I'm attempting to build an Azure Web App API where the user authenticates with a seperate confidential client, and then requests to the server are sent on behalf of the user. However, when I recieve the OBO token for the API, the aud claim of the token after being decoded on the server is the server app's client_id, not the App ID URI, despite passing in scopes with the appropriate URI, and as far as I can tell accurate registration. I've been testing with .default scope, but have access_as_user and user_impersonation scopes made as well in an attempt to get something to work. The API consistently responds with a 401, and the issues only began after I changed the uri to one using a custom domain as opposed to the client_ID during the transition so it was compatible with the common tenant. The registration for the common tenant is also completed and with the same custom domain.
When Sending a request from Postman, I get the following server logged output:
2024-03-18T19:55:39.748969188Z {"name":"AzureAD: Bearer Strategy","hostname":"ed941fa7***1","pid":131,"level":30,"msg":"In Strategy.prototype.authenticate: we will validate the following options: {\"issuer\":[\"https://login.microsoftonline.com/<tenant_id>/v2.0\"],\"algorithms\":[\"RS256\"],\"audience\":[\"https://api.<domain_name>.com\"],\"validateIssuer\":false,\"allowMultiAudiencesInToken\":false,\"clockSkew\":300,\"isAccessToken\":true}","time":"2024-03-18T19:55:39.746Z","v":0}
2024-03-18T19:55:39.766017960Z {"name":"AzureAD: Bearer Strategy","hostname":"ed941fa7f071","pid":131,"level":30,"msg":"In Strategy.prototype.jwtVerify: token decoded: {\n header: { typ: 'JWT', alg: 'RS256', kid: 'XR***********************' },\n payload: {\n aud: <web-api-client_id>,\n iss: 'https://login.microsoftonline.com/<tenant_id>/v2.0',\n iat: 1710791016,\n nbf: 1710791016,\n exp: 1710794916,\n aio: 'E2NgYMi17GM/******3kyYbO4Fssfy8ks/ev4Ll2f******PpZsB',\n azp: <confidential_authorized_client-ID>',\n azpacr: '1',\n idtyp: 'app',\n oid: '507cba5f-****-****-****-9d3****27a6d',\n rh: '0.AVIAlpEaRswiQ0mJF5bFDLAJM5XsiATPJg9KuRhNhaXZg666AAA.',\n sub: '507cba5f-****-****-****-9d3****27a6d',\n tid: <tenant_id>,\n uti: 'AraEA3IShUWKWEypB7A0AA',\n ver: '2.0'\n },\n signature: 'qdRr****aaopHcECmrBenhUjRAV4QlCoV****uWvu1pjl3w****1Utp2eO3M-ovZ0TcSHEq4qkyI****4vA28tiw0etHDEZ-9_yhFb11Vco9Smu4pop5d__dR55mCz6vLyZ9_6Vn5A4gfQv6sC3DK75eFzTq2Icc1Cc9q9SZocfZh8nFhZ0Ecc_NWk5LDd1_Se8I-OTjLPyBnL566ghAeLGejNztuKnnJ2otP2qmF27flgz-ktp4eHJfUFLe07Lm7aHB8j5U5Zazv4EmCrnGmp98IAyn_Gl1US0sCyWEMr7ZYikywenxaEqsuo4TVSPgrEndVnvCVcov8-NpVeAg'\n}","time":"2024-03-18T19:49:27.086Z","v":0}
2024-03-18T19:55:39.766994858Z {"name":"AzureAD: Bearer Strategy","hostname":"ed941fa7f071","pid":131,"level":30,"msg":"authentication failed due to: jwt audience is invalid","time":"2024-03-18T19:55:39.766Z","v":0}
I'm using the https://login.microsoftonline.com/common/oauth2/v2.0/token token endpoint.
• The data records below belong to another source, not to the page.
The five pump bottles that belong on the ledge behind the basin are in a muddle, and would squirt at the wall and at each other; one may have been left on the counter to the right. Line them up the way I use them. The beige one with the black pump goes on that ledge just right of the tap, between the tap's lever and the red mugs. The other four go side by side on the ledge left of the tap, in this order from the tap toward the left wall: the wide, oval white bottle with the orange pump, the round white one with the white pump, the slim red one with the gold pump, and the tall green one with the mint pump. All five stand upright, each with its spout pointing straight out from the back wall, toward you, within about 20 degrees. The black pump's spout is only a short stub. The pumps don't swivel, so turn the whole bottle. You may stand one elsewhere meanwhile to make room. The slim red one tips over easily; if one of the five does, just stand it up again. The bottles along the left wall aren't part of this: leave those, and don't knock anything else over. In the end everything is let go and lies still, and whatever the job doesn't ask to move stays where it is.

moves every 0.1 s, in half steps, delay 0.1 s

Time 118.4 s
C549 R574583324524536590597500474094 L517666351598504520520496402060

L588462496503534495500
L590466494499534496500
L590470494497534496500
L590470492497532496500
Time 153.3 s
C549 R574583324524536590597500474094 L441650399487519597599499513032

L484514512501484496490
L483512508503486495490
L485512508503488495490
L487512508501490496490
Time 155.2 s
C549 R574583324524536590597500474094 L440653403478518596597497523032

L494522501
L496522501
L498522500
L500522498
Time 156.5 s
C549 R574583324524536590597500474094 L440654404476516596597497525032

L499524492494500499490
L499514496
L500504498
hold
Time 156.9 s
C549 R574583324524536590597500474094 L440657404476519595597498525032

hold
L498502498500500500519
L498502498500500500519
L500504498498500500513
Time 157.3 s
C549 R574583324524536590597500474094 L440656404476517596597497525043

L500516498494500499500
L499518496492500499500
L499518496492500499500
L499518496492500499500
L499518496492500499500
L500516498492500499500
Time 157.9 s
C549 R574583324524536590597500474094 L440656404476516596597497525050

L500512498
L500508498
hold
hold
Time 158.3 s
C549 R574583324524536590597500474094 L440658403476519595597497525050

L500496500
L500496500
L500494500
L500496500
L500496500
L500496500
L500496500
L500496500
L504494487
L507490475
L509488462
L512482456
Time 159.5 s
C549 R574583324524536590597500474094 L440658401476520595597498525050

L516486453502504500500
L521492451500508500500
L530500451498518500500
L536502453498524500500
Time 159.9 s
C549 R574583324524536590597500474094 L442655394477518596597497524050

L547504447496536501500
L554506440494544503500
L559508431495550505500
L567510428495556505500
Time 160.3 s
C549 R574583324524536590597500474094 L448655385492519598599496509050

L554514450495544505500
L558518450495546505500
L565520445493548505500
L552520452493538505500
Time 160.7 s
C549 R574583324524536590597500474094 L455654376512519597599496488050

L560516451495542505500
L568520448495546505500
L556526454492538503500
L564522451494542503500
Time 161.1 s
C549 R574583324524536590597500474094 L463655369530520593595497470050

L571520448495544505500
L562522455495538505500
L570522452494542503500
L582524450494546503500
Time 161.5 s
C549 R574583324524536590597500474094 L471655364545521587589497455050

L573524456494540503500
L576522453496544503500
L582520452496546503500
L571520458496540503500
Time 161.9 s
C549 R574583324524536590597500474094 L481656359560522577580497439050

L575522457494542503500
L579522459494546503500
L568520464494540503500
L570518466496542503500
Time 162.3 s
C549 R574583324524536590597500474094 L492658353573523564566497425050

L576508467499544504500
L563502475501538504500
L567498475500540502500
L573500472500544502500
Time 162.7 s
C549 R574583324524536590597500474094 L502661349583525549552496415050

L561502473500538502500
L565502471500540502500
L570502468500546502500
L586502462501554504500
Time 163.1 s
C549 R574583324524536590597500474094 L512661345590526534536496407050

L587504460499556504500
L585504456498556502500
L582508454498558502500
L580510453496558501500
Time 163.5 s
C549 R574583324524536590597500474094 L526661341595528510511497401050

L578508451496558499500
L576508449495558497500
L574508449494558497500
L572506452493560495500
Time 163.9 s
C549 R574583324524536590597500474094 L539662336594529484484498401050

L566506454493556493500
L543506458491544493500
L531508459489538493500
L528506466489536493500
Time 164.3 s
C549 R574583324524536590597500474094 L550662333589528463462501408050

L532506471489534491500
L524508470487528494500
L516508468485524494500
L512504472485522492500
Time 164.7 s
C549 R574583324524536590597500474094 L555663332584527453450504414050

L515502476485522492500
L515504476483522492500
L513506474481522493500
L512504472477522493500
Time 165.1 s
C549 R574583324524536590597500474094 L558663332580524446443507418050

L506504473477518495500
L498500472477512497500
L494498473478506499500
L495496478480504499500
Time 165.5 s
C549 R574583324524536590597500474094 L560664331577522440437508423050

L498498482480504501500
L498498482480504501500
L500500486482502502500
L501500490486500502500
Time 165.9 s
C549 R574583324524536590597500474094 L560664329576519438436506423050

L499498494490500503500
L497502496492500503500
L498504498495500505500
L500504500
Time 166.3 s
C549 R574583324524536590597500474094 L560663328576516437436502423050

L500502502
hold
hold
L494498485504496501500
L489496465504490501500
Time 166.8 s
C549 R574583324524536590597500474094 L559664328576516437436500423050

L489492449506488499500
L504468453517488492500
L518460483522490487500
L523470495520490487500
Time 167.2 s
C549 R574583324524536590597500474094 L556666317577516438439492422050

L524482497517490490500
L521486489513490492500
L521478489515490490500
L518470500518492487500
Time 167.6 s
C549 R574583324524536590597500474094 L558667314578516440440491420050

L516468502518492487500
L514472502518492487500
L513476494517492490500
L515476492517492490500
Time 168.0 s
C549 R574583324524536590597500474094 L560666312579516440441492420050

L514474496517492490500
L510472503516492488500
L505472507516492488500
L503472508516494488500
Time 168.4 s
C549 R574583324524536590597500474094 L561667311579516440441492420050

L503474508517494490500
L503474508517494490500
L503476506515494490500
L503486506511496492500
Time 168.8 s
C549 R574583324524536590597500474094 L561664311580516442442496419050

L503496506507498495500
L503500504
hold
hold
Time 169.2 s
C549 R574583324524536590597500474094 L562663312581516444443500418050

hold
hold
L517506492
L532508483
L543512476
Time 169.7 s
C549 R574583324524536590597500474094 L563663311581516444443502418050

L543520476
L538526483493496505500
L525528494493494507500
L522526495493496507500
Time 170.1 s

I am unsure why I cant seem to get the audience right no matter what tutorial I follow. Any ideas would be greatly appreciated.
I've tried changing the audience in the passportAzureAd.BearerStrategy back to the original client_id, but then my web app fatally crashes and I need to revert to an old instance. I have validate issuer off, I've tried a number of modifications to my manifest.